Juçara do Rocio de Paula, 43, e Léia Maria Zamuner, 43, que estão presas há uma semana com Pomerening, também foram denunciadas pelo Ministério Público por estelionato. O inquérito policial sobre adulteração de cheques e desvio de recursos da Companhia Providência tem 63 volumes. Os três acusados devem continuar presos. ‘‘A prisão foi solicitada pela polícia, por razões que ela apresentou e não creio que seja revogada’’. Pomerening não é réu primário. Em 1988 ele foi condenado por apropriação indébita pela 5ª vara criminal de Curitiba. A pena prescreveu e o processo foi arquivado há dois anos.

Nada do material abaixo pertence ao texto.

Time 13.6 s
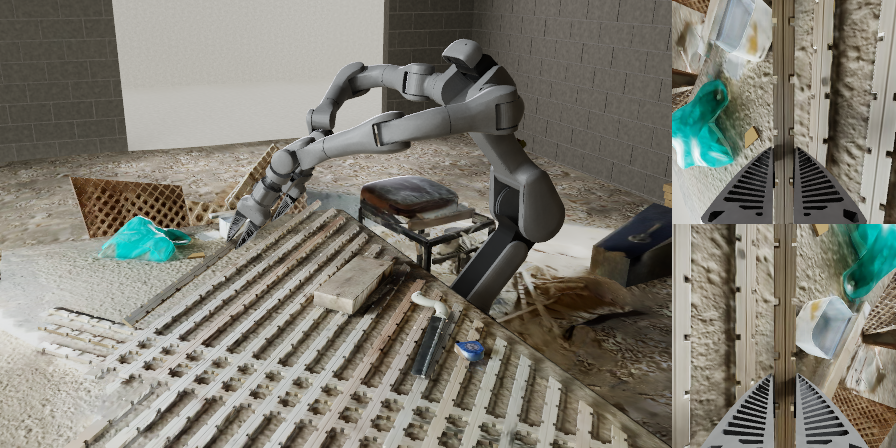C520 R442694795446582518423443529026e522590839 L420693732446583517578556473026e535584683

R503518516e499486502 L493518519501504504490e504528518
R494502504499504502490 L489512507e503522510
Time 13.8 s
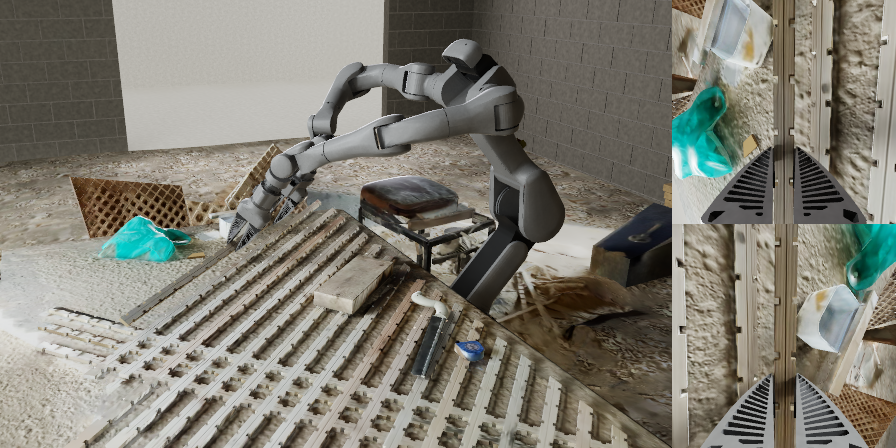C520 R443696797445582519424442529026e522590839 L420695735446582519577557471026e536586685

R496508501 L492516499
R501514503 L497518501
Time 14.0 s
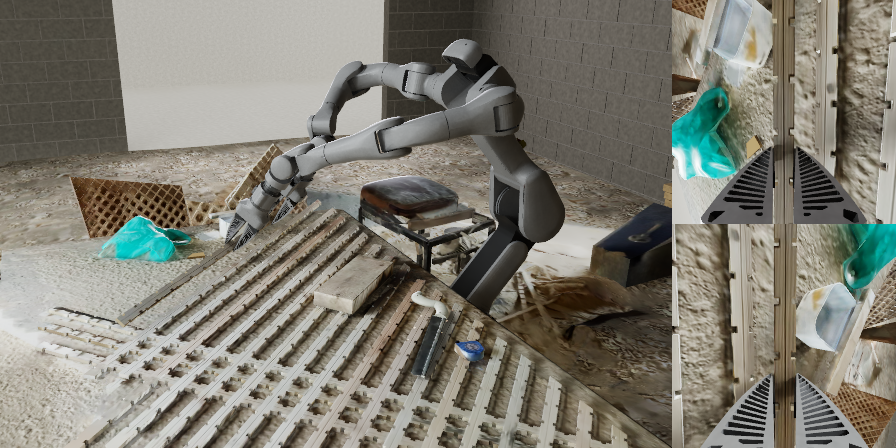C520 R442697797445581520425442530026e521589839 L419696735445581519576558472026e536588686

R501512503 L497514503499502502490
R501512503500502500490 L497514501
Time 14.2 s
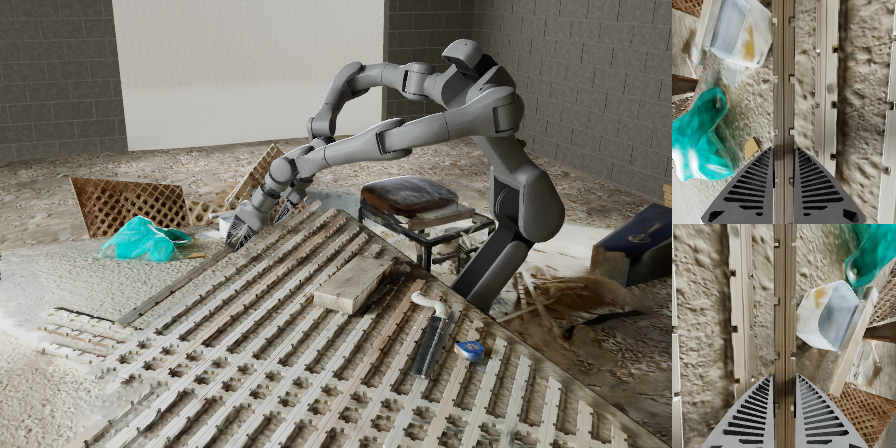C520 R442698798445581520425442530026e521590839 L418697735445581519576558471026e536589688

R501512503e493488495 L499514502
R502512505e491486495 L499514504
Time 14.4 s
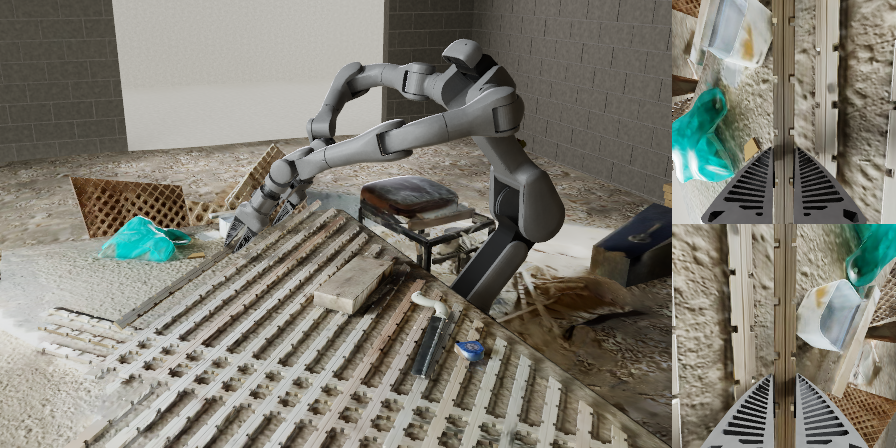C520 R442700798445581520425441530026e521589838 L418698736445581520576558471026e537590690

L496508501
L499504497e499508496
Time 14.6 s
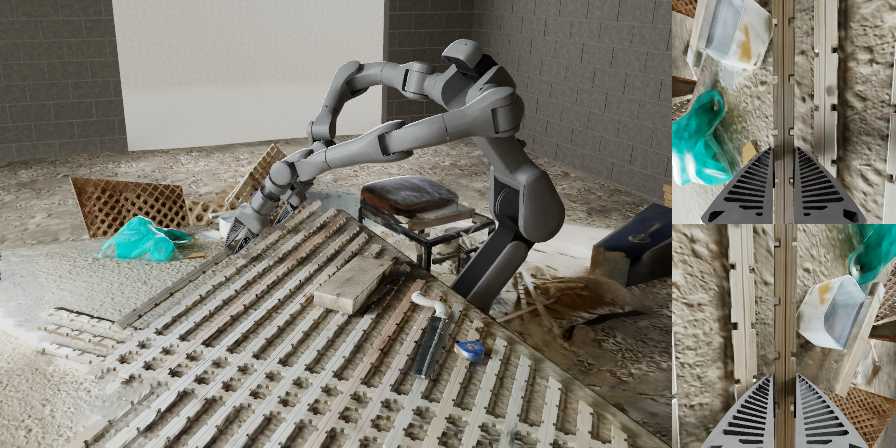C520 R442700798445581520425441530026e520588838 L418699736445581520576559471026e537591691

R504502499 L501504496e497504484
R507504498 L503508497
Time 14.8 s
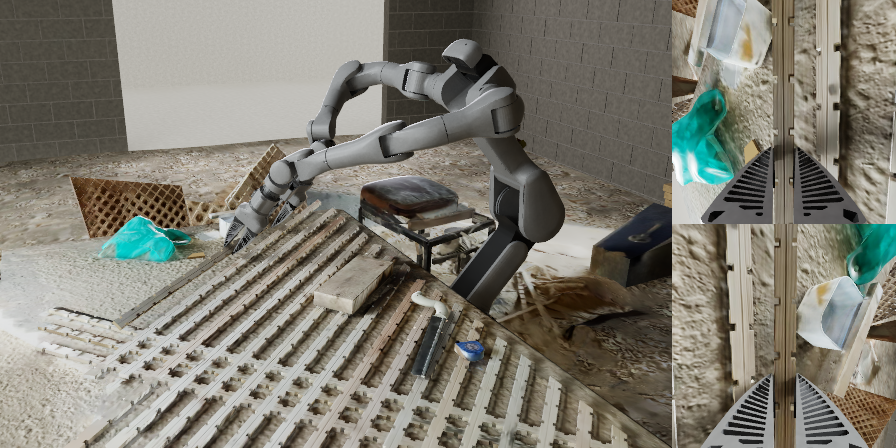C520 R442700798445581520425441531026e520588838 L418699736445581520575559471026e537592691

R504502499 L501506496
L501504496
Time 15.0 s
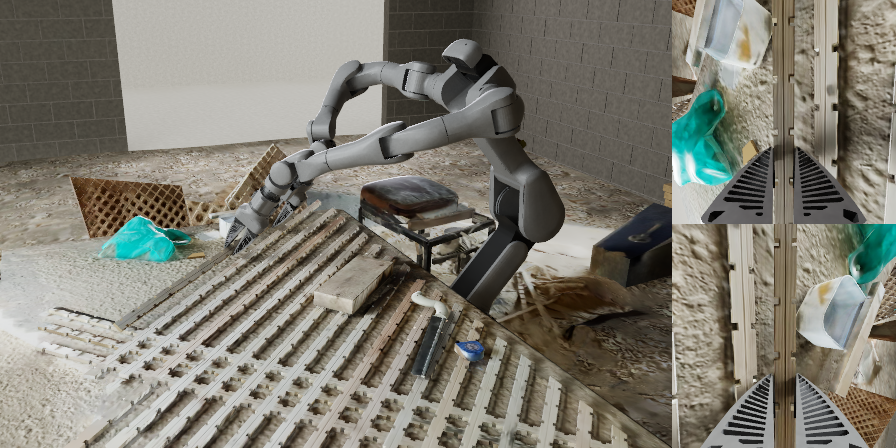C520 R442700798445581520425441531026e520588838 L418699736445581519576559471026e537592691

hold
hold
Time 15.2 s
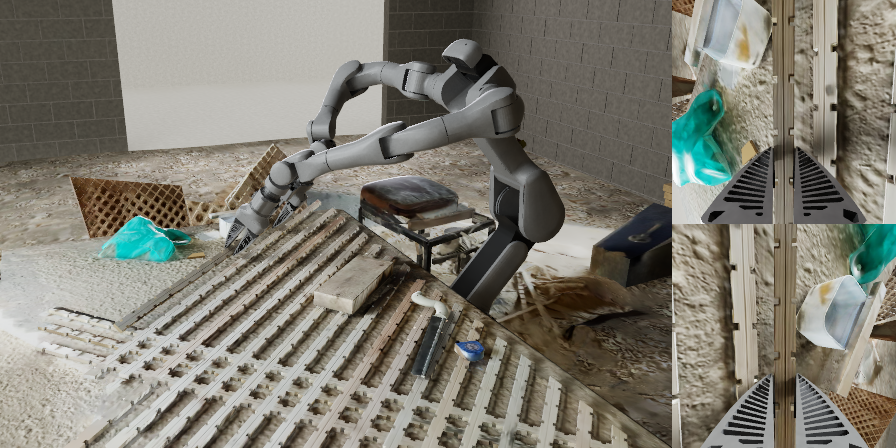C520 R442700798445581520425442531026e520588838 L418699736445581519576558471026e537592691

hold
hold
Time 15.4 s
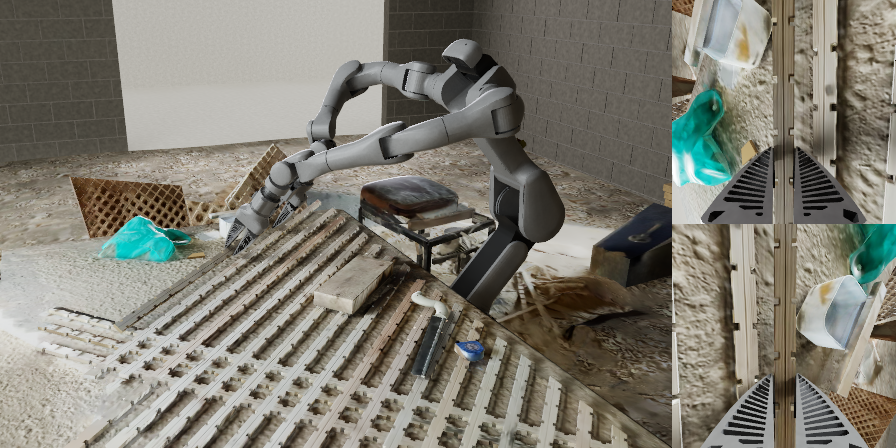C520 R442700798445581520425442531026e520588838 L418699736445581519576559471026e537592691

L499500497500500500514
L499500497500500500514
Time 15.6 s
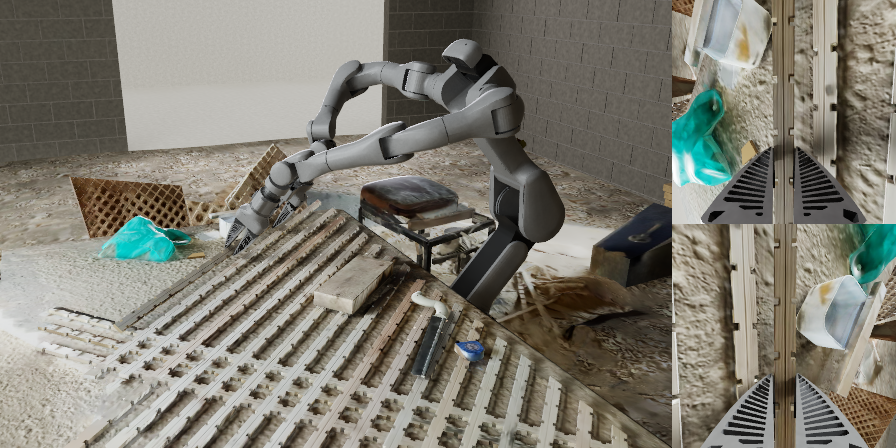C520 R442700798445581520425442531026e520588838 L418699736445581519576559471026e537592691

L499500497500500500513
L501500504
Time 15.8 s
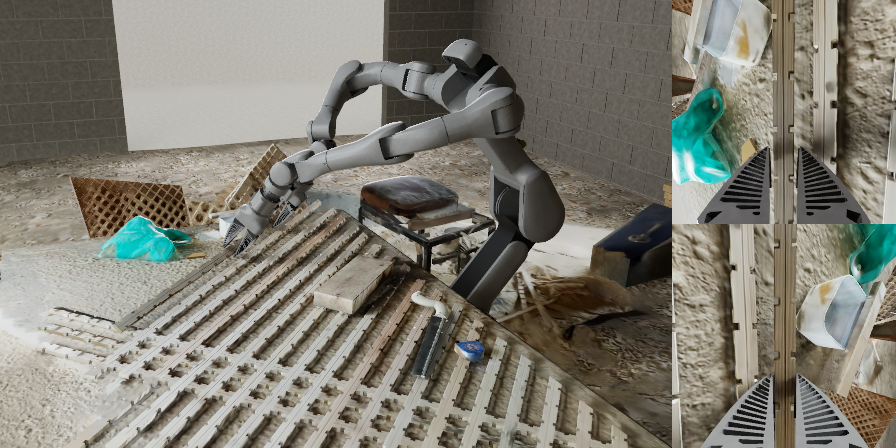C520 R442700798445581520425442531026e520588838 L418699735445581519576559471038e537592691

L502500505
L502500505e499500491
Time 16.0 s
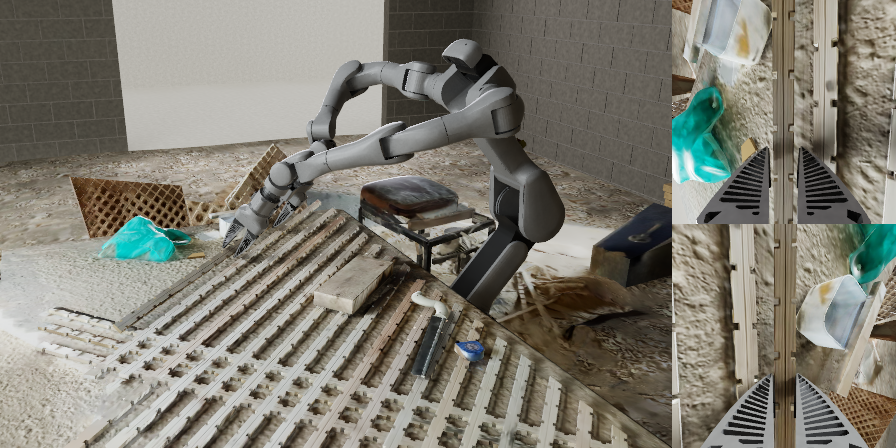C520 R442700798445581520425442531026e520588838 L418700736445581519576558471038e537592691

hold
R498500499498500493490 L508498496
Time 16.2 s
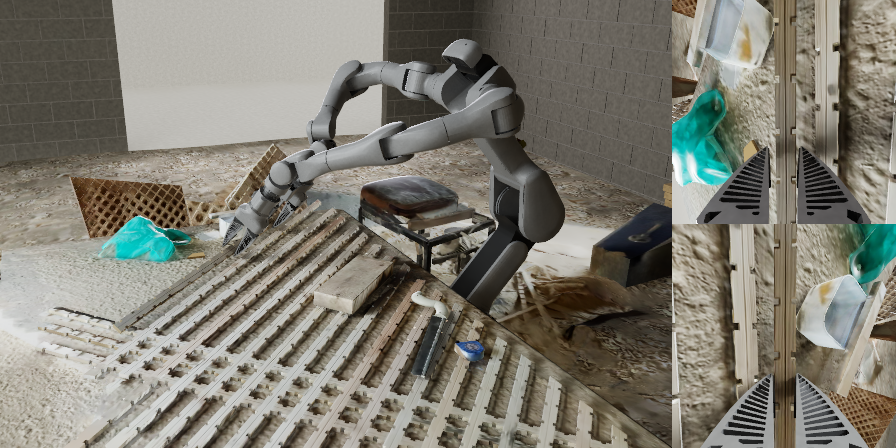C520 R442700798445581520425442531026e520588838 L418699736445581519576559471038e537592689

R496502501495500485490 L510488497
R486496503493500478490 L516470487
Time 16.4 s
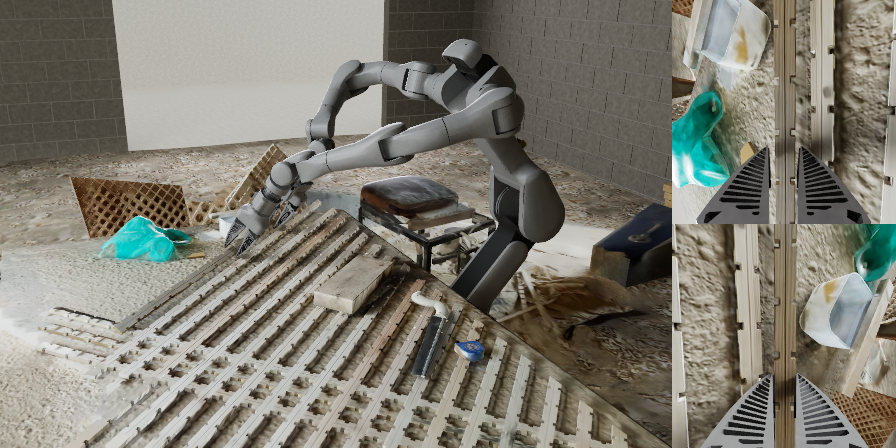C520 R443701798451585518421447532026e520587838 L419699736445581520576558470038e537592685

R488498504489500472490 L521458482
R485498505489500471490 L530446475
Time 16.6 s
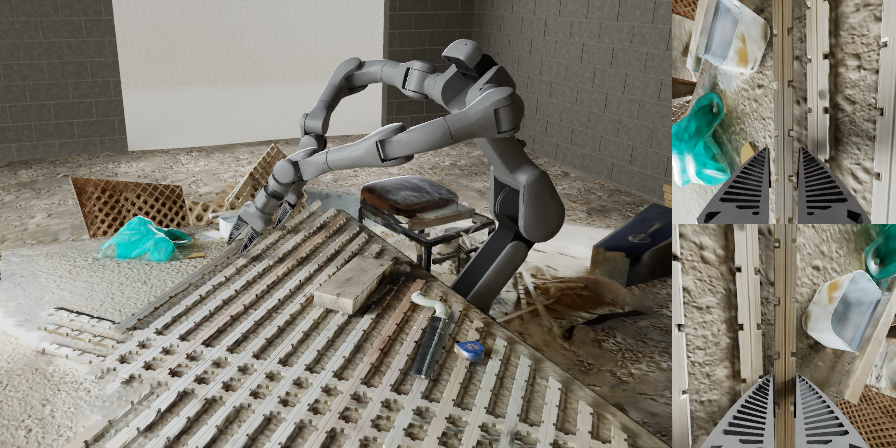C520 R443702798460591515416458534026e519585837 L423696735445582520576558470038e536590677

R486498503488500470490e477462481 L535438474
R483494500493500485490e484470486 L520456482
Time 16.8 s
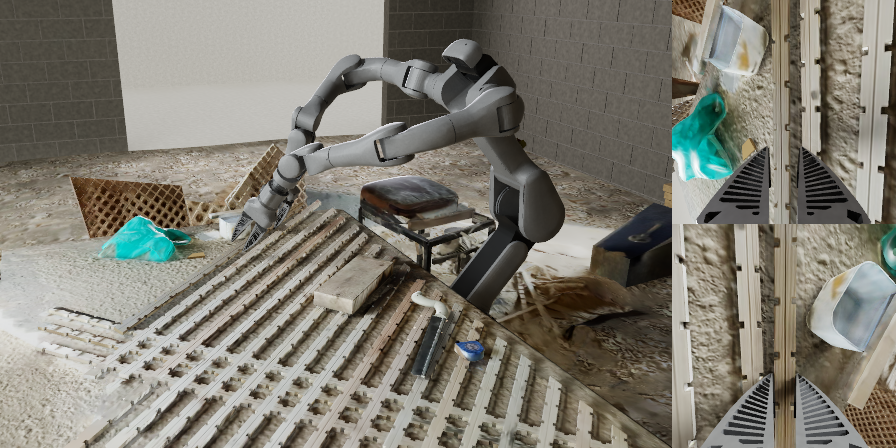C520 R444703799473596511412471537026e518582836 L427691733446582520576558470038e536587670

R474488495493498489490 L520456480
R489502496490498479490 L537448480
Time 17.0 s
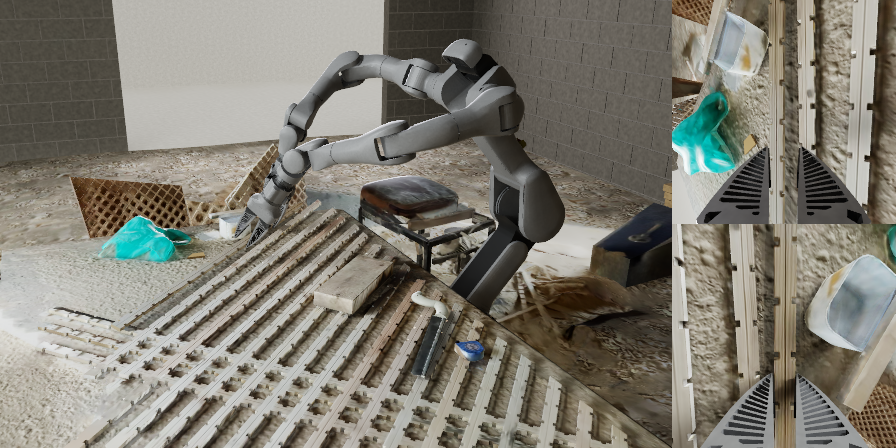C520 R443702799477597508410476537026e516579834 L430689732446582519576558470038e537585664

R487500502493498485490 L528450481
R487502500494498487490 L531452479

Pomerening era o contador chefe da Companhia Providência desde 1989. Juçara do Rocio e Léia Maria trabalhavam no departamento financeiro. Segundo inquérito policial, os três adulteravam os cheques depois de assinados pelos donos da empresa. Dois dígitos eram acrescentados, transformando um valor de R$ 1.830,00 em R$ 201.830,00, por exemplo. Como eram eles que preenchiam os cheques, deixavam espaço no início da linha do valor por extenso para acrescentar os dígitos depois que os documentos eram assinados. ‘‘A perícia não deixa dúvidas sobre a adulteração’’, afirmou o promotor.
O inquérito policial também indiciava outros funcionários da Companhia Providência, mas o promotor os excluiu da denúncia judicial por falta de provas. ‘‘Existem mais envolvidos no golpe, incluídos na denúncia, que não trabalham na empresa’’, lembra Kaneparo. O delegado Olavo Americano Romanus, que presidiu o inquérito, diz que há pelo menos outros dez envolvidos.
Paralelo à denúncia do Ministério Público, a Polícia Federal investiga possíveis crimes de sonegação e evasão de divisas. A queixa crime foi protocolada pelo próprio Pomerening, em março. Ele diz que agia com o conhecimento dos donos da empresa.